Takeda Submits NDA for a Subcutaneous Formulation of Vedolizumab for Patients with Moderately to Severely Active Ulcerative Colitis in Japan

Takeda Pharmaceutical Company Limited announced that it has submitted a New Drug Application (NDA) to the Ministry of Health, Labour and Welfare in Japan for a subcutaneous (SC) formulation of vedolizumab, a gut-selective biologic for maintenance therapy in adults with moderately to severely active ulcerative colitis (UC). Takeda proposes to make vedolizumab SC available in both syringe and pen options.

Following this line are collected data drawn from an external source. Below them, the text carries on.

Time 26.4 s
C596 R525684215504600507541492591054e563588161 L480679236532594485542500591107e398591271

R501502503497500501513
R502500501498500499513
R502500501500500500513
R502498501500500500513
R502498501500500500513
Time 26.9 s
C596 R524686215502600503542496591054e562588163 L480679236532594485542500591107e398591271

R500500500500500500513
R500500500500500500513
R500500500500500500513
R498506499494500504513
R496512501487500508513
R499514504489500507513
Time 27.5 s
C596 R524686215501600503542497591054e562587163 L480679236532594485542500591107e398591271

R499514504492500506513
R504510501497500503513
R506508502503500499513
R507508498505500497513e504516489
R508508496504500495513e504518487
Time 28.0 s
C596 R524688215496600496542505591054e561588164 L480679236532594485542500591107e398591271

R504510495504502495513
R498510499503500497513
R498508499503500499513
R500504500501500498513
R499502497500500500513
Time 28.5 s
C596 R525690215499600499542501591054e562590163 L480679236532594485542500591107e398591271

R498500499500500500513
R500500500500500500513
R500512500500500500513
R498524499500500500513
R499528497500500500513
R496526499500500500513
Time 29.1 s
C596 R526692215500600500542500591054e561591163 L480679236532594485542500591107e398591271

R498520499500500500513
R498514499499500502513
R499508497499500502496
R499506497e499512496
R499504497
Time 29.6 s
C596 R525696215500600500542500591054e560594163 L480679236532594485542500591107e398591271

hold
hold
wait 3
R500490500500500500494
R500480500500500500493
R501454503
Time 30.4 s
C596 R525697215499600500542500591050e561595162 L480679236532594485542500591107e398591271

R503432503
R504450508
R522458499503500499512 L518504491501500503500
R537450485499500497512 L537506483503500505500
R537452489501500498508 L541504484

“This NDA filing is an important step in our commitment to deliver innovative medicines and treatment modalities that meet the needs of patients living with ulcerative colitis in Japan,” said Naoyoshi Hirota, Head of the Takeda Development Center Japan. “By making it possible to select the treatment modality that suits a patient’s desired administration method and lifestyle, we are aiming to enhance the patient experience and help fulfill their needs.”

This NDA filing is based on the results of the VISIBLE 1 trial, a phase 3 clinical trial that evaluated the efficacy and safety of vedolizumab subcutaneous as maintenance therapy. In the VISIBLE 1 trial conducted in 216 adult patients with moderately to severely active ulcerative colitis, clinical response was obtained at week 6 following two doses of open-label intravenous administrations of vedolizumab as an induction therapy at weeks 0 and 2. The results of the VISIBLE 1 trial were presented at the 2018 United European Gastroenterology Week Congress in Vienna, Austria.

In evaluating the primary endpoint of VISIBLE 1, a statistically significant proportion of patients receiving vedolizumab subcutaneous 108 mg maintenance therapy administered every two weeks achieved clinical remission compared to patients receiving placebo (46.2% vs. 14.3%; p<0.001) at week 52. A similar rate of clinical remission was observed in the vedolizumab intravenous 300 mg reference arm (42.6%) at week 52. Adverse event rates, including severe adverse events and infections, were similar in the vedolizumab subcutaneous and intravenous groups at week 52. Injection-site reactions were generally mild and experienced by 10.4% of patients in the vedolizumab subcutaneous treatment arm (vs. 0% in the placebo group), with none leading to treatment discontinuation.